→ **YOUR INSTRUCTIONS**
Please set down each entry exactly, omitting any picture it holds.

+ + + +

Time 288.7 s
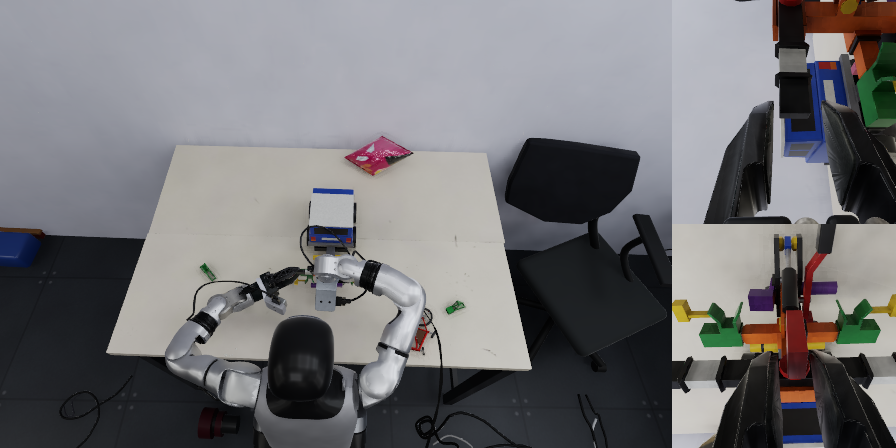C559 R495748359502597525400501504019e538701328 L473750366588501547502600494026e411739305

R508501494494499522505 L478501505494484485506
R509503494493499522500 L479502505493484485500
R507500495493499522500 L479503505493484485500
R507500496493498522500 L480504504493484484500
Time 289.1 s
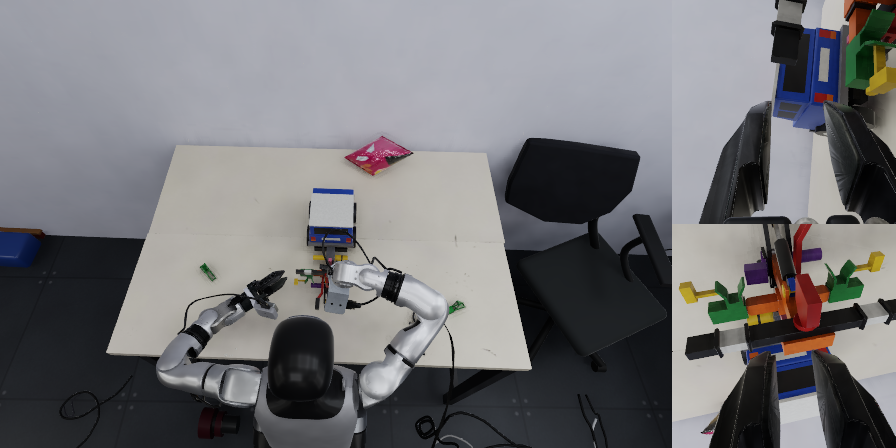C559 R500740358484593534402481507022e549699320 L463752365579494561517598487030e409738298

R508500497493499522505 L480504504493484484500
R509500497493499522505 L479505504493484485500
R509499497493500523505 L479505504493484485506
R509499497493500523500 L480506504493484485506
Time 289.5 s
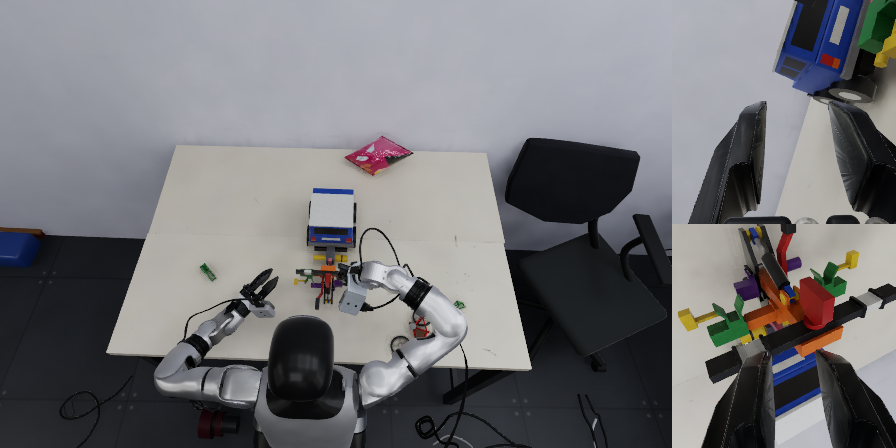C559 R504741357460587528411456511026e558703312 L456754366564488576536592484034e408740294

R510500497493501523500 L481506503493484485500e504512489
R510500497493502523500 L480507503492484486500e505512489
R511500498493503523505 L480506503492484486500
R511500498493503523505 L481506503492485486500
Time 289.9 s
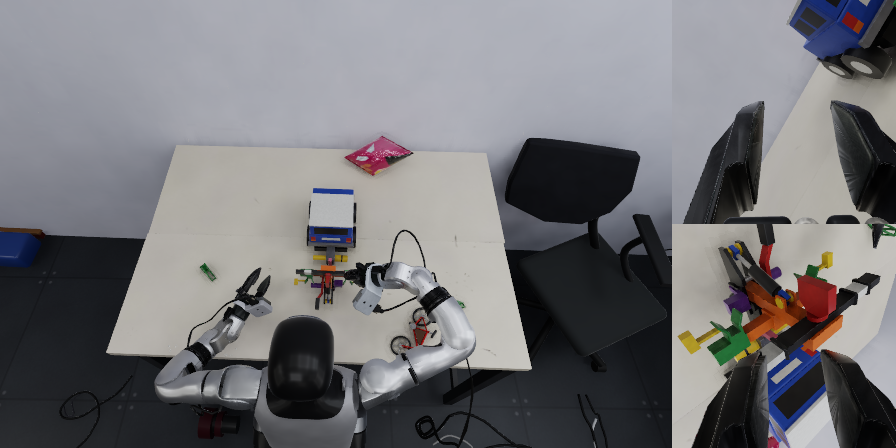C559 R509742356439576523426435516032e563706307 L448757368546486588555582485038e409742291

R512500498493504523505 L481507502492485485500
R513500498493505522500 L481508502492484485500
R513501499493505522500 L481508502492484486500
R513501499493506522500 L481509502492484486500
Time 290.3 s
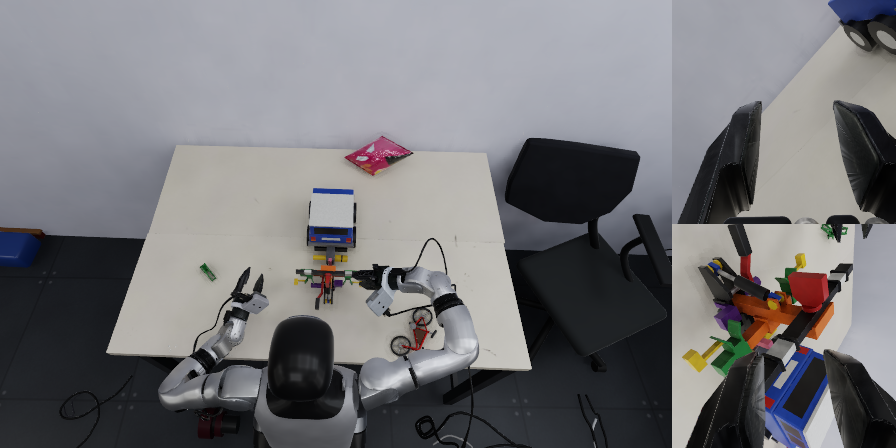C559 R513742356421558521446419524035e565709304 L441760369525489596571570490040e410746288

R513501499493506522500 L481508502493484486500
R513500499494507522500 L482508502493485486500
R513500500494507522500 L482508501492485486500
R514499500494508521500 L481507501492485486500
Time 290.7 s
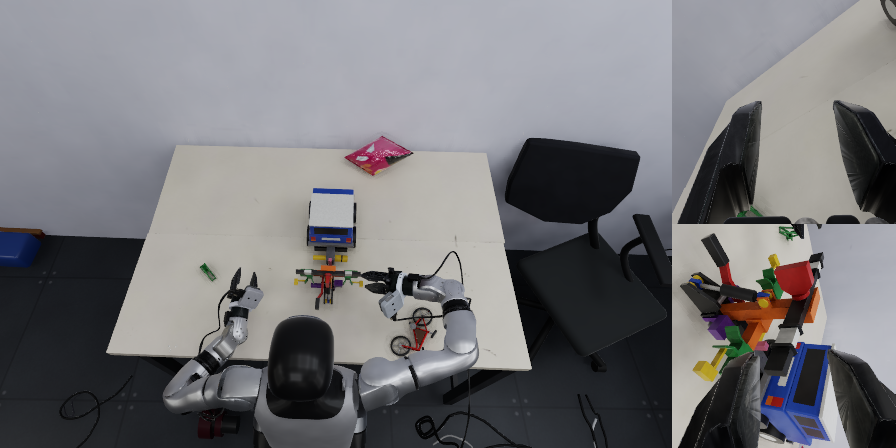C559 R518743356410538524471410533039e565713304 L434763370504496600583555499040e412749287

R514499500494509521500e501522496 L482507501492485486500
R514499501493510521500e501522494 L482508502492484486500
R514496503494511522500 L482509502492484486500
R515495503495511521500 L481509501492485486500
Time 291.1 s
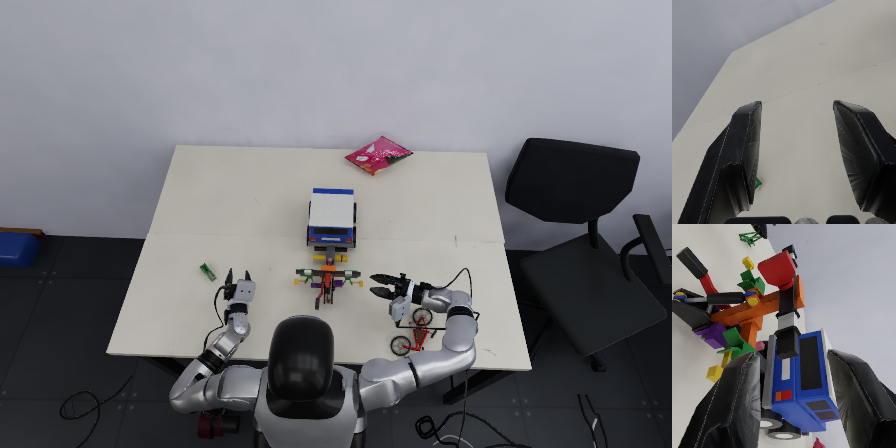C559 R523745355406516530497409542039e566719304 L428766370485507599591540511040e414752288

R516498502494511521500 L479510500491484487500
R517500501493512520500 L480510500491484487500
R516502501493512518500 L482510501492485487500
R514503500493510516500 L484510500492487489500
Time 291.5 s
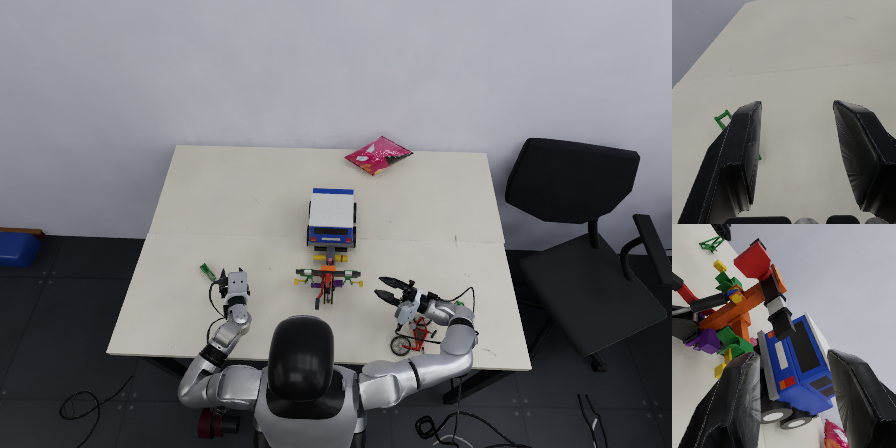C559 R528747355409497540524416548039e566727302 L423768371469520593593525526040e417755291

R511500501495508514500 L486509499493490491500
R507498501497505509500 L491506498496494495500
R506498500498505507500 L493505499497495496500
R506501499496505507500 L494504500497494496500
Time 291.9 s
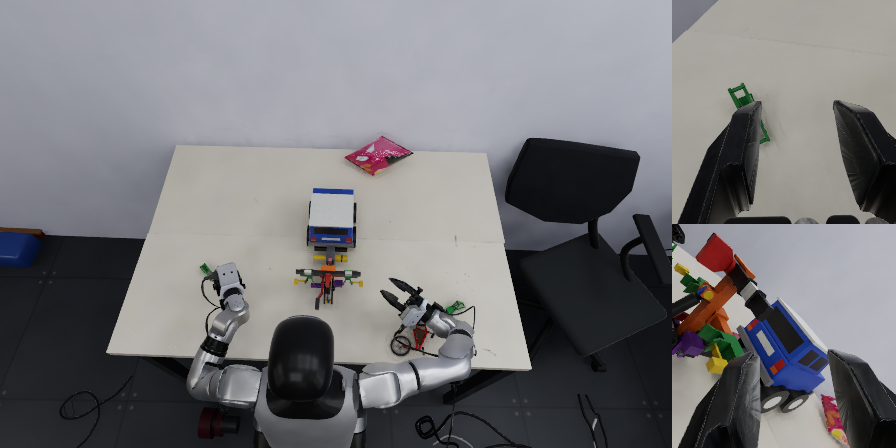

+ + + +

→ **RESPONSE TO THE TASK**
Time 288.7 s
C559 R495748359502597525400501504019e538701328 L473750366588501547502600494026e411739305

R508501494494499522505 L478501505494484485506
R509503494493499522500 L479502505493484485500
R507500495493499522500 L479503505493484485500
R507500496493498522500 L480504504493484484500
Time 289.1 s
C559 R500740358484593534402481507022e549699320 L463752365579494561517598487030e409738298

R508500497493499522505 L480504504493484484500
R509500497493499522505 L479505504493484485500
R509499497493500523505 L479505504493484485506
R509499497493500523500 L480506504493484485506
Time 289.5 s
C559 R504741357460587528411456511026e558703312 L456754366564488576536592484034e408740294

R510500497493501523500 L481506503493484485500e504512489
R510500497493502523500 L480507503492484486500e505512489
R511500498493503523505 L480506503492484486500
R511500498493503523505 L481506503492485486500
Time 289.9 s
C559 R509742356439576523426435516032e563706307 L448757368546486588555582485038e409742291

R512500498493504523505 L481507502492485485500
R513500498493505522500 L481508502492484485500
R513501499493505522500 L481508502492484486500
R513501499493506522500 L481509502492484486500
Time 290.3 s
C559 R513742356421558521446419524035e565709304 L441760369525489596571570490040e410746288

R513501499493506522500 L481508502493484486500
R513500499494507522500 L482508502493485486500
R513500500494507522500 L482508501492485486500
R514499500494508521500 L481507501492485486500
Time 290.7 s
C559 R518743356410538524471410533039e565713304 L434763370504496600583555499040e412749287

R514499500494509521500e501522496 L482507501492485486500
R514499501493510521500e501522494 L482508502492484486500
R514496503494511522500 L482509502492484486500
R515495503495511521500 L481509501492485486500
Time 291.1 s
C559 R523745355406516530497409542039e566719304 L428766370485507599591540511040e414752288

R516498502494511521500 L479510500491484487500
R517500501493512520500 L480510500491484487500
R516502501493512518500 L482510501492485487500
R514503500493510516500 L484510500492487489500
Time 291.5 s
C559 R528747355409497540524416548039e566727302 L423768371469520593593525526040e417755291

R511500501495508514500 L486509499493490491500
R507498501497505509500 L491506498496494495500
R506498500498505507500 L493505499497495496500
R506501499496505507500 L494504500497494496500
Time 291.9 s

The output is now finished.